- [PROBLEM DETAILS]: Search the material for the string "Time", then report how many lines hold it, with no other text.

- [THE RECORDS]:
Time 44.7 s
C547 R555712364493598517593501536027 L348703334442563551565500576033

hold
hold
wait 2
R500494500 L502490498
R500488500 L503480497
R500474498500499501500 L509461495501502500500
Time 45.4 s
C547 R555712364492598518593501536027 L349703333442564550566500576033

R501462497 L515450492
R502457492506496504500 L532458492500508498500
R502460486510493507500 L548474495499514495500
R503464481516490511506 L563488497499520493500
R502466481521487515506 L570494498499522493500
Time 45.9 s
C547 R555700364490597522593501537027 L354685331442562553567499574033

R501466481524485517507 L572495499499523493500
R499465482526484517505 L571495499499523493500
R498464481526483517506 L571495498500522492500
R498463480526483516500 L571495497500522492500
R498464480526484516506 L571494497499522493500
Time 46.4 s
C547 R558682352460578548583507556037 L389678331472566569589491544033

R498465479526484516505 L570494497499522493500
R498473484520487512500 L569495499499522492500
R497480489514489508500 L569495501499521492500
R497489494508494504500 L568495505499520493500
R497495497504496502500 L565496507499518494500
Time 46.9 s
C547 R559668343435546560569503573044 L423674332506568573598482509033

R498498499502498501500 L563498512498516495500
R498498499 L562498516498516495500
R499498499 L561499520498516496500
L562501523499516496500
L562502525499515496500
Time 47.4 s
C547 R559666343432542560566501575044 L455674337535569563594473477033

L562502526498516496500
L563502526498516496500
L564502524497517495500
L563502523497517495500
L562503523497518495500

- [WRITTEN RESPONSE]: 6